Identification and functional characterization of Piezo2-multiprotein complexes involved in mechanotransduction

参与力转导的 Piezo2-多蛋白复合物的鉴定和功能表征

• 批准号: 282480207
• 负责人: Dr. David Gomez Varela, Ph.D.
• 金额: --
• 依托单位: Max-Planck-Institut für experimentelle Medizin (aufgelöst)
• 依托单位国家: 德国
• 项目类别: Research Grants
• 财政年份: 2015
• 资助国家: 德国
• 起止时间: 2014-12-31 至 2018-12-31
• 项目状态: 已结题
• 来源: https://gepris.dfg.de/gepris/projekt/282480207?language=en
• 关键词: Identification; functional; characterization; Piezo2; multiprotein

Our sensory universe is rich. From a gentle touch of a mother to the painful perception of stepping on a nail, our ability to perceive and encode such different inputs is critical for survival. However, mechanosensation, the ability to perceive mechanical stimuli, remains the least understood sense in vertebrates. At the level of the vertebrate somatosensory system our sense of touch and the detection of pain rely on the activation of specialized mechanosensitive neurons which innervate the skin and internal organs. These neurons are able to detect mechanical stimuli due to the expression of distinct mechanosensitive proteins, among them mechanically activated ion channels. Mechanical stimulation mediates ion channel gating which results in ion flux across membranes, thus representing the first step in the conversion of mechanical stimuli into an electrical code. Despite intensive research efforts the molecular identity of these mechanically gated ion channels in the vertebrate somatosensory system is largely unknown. Among the few considered candidates, the very recently discovered Piezo1 and Piezo2 channels represent a novel bona fide class of mechanosensitive ion channels. In mice Piezo2 is abundantly expressed in somatosensory neurons where it mediates rapidly adapting mechanocurrents. Accordingly, in vivo knock down of Piezo2 affects touch responses in mice. The consequences of Piezo2 activation are likely to depend critically on associated proteins that regulate Piezo2 activity, on the type of neuron where these proteins are expressed and also on the subcellular microdomains where they are located. All these aspects are currently unknown. We propose to identify and study Piezo2 associated protein complexes involved in mechanosensation in sensory neurons of mice. To this end, we will combine quantitative mass spectrometry techniques, mouse behavioral pain paradigms, electrophysiology and in vivo manipulation of protein expression levels. We expect to identify novel molecular components of the mechanosensitive apparatus in somatosensory neurons and thereby contribute to our understanding of somatosensory mechanosensation in vertebrates.

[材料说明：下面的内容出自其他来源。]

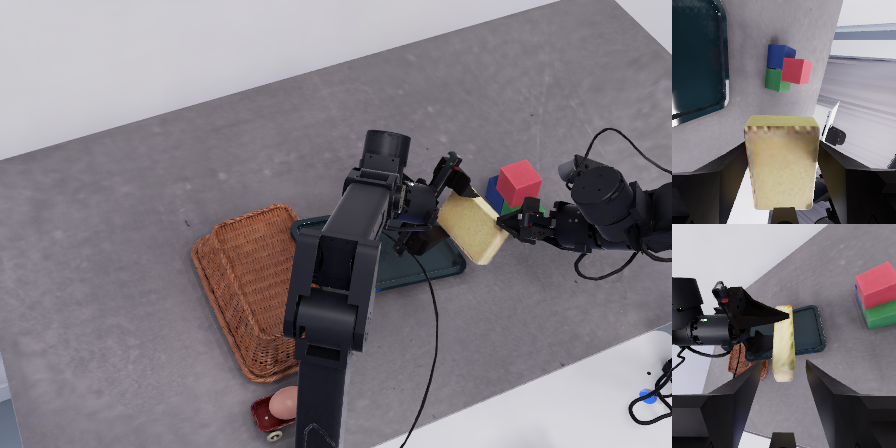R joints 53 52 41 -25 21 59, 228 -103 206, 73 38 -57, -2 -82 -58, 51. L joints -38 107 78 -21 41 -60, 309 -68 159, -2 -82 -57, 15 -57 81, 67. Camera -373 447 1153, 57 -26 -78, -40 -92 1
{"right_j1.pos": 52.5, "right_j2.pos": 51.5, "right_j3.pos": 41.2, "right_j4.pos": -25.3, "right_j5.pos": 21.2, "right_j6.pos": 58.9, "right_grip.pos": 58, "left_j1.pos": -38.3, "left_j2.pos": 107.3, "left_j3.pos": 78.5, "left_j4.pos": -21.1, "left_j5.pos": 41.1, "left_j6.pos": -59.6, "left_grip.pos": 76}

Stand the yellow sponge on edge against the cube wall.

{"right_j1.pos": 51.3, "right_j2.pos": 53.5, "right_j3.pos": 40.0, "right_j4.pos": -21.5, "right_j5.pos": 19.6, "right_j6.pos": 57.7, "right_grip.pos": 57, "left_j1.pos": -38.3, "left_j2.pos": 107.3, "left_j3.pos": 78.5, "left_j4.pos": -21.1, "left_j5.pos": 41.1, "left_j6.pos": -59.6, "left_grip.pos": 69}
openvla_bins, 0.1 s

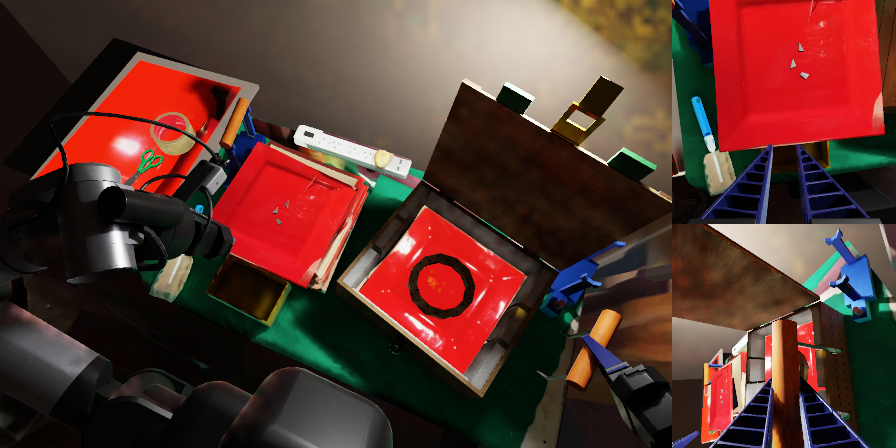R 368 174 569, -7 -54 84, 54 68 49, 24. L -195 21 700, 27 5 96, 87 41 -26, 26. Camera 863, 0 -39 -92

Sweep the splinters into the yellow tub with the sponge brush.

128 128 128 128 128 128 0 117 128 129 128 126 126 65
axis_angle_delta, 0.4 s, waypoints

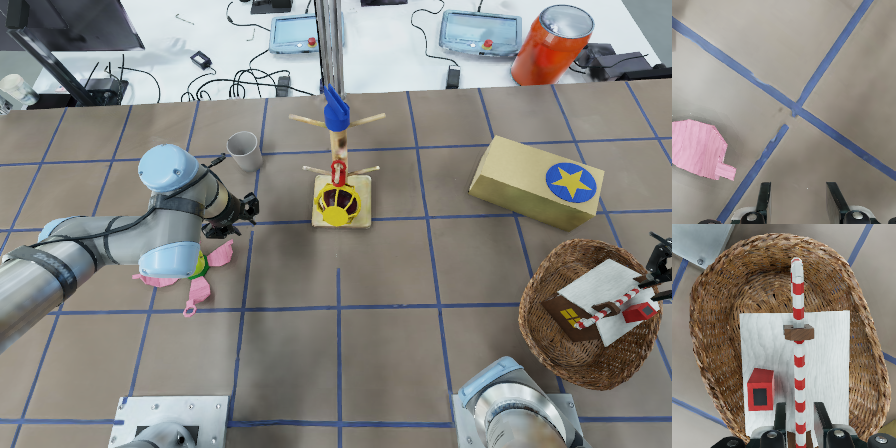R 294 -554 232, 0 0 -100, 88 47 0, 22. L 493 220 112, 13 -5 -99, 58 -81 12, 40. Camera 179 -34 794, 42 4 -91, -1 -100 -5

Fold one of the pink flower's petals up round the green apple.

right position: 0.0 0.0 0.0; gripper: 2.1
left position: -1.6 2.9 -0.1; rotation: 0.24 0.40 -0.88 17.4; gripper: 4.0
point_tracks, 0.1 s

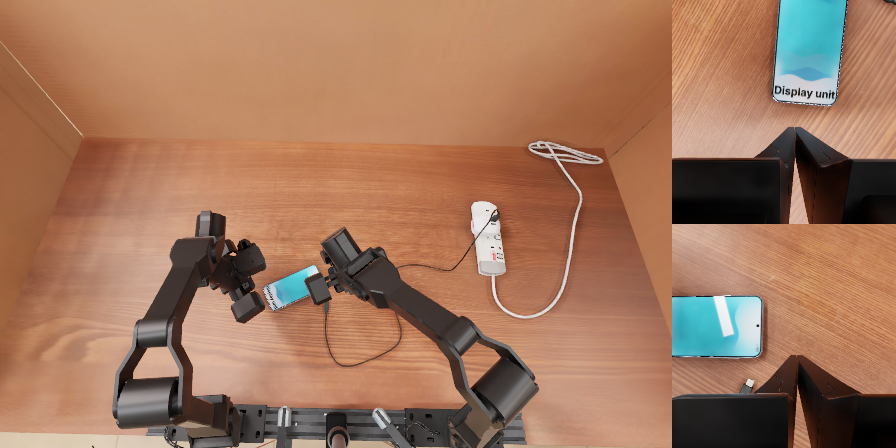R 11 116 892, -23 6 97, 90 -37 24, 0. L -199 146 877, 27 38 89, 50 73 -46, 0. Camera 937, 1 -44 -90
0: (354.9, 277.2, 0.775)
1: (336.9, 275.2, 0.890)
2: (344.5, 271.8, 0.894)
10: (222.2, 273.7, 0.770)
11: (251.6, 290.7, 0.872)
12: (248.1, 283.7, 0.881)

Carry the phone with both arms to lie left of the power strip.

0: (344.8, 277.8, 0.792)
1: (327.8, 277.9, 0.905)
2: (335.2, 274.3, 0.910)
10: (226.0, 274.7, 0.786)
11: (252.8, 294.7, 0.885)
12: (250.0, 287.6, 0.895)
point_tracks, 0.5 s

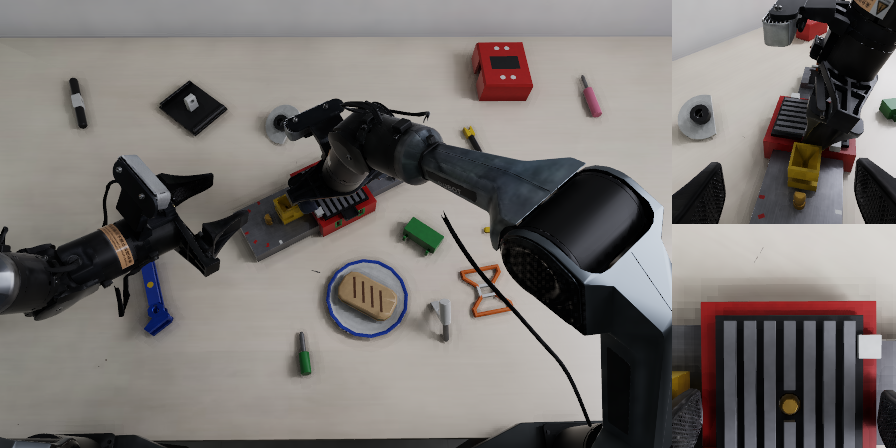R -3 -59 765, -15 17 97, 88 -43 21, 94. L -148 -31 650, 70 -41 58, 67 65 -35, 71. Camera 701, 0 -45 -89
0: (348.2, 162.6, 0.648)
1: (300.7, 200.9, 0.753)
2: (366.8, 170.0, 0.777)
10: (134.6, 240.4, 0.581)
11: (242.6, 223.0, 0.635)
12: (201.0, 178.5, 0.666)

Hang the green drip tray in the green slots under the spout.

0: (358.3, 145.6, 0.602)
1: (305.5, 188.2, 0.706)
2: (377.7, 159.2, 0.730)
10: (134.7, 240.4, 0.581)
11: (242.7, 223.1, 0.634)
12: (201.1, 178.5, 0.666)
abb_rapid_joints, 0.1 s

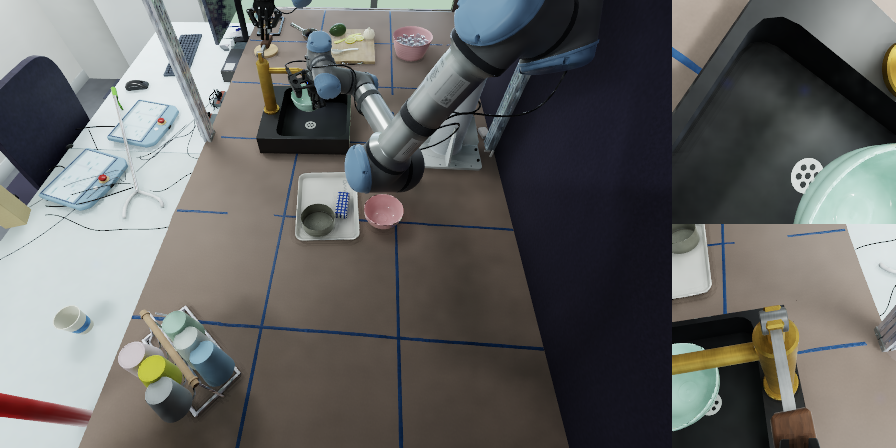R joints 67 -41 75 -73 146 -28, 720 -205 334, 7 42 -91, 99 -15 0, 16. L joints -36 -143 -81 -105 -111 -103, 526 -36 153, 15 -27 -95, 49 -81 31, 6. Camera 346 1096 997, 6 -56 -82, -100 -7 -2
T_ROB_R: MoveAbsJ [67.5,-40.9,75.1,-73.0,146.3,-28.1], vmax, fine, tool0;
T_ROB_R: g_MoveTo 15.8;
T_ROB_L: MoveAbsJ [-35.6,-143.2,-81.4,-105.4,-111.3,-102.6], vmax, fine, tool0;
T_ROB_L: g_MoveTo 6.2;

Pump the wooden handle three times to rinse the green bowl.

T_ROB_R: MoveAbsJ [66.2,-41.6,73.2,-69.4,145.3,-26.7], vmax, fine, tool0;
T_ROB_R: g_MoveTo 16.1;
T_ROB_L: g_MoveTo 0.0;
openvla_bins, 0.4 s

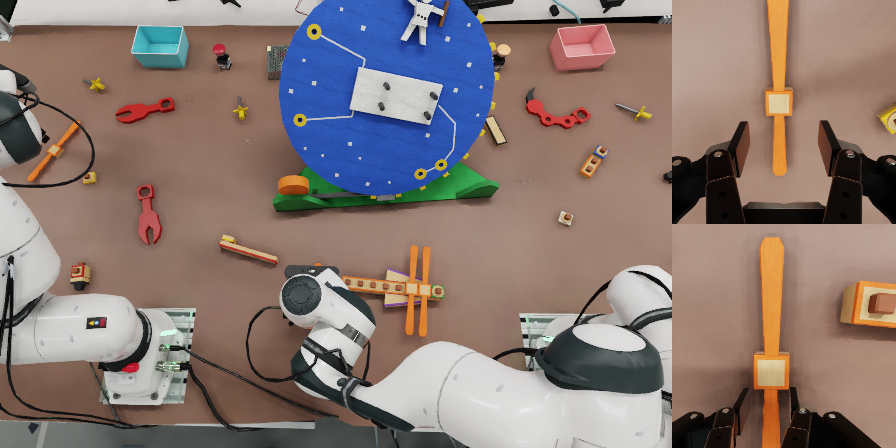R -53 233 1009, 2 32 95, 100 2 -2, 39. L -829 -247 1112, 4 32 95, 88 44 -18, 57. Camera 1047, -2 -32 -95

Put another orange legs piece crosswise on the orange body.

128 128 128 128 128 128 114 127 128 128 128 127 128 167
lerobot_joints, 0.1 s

我们的感官世界是丰富的。从母亲温柔的抚摸到踩到钉子的痛苦感觉，我们感知和编码这些不同输入的能力对于生存至关重要。然而，机械感觉，感知机械刺激的能力，仍然是脊椎动物中最不了解的感觉。在脊椎动物躯体感觉系统的水平上，我们的触觉和疼痛的检测依赖于支配皮肤和内部器官的专门的机械敏感神经元的激活。这些神经元能够检测机械刺激，这是由于不同的机械敏感蛋白的表达，其中包括机械激活的离子通道。机械刺激介导离子通道门控，其导致跨膜的离子通量，因此代表机械刺激转化为电代码的第一步。尽管深入的研究工作，这些机械门控离子通道在脊椎动物的躯体感觉系统的分子身份是在很大程度上是未知的。在少数考虑的候选人中，最近发现的Piezo1和Piezo2通道代表了一类新的真正的机械敏感离子通道。在小鼠中，Piezo2在躯体感觉神经元中大量表达，在那里它介导快速适应的机械电流。因此，体内敲低Piezo2影响小鼠的触摸反应。Piezo2激活的后果可能主要取决于调节Piezo2活性的相关蛋白质，这些蛋白质表达的神经元类型以及它们所在的亚细胞微区。所有这些方面目前都是未知的。我们建议识别和研究Piezo2相关蛋白复合物参与小鼠感觉神经元的机械感觉。为此，我们将结合联合收割机定量质谱技术，小鼠行为疼痛范例，电生理学和蛋白质表达水平的体内操纵。我们希望确定新的分子组件的机械感觉器在体感神经元，从而有助于我们了解脊椎动物的体感机械感觉。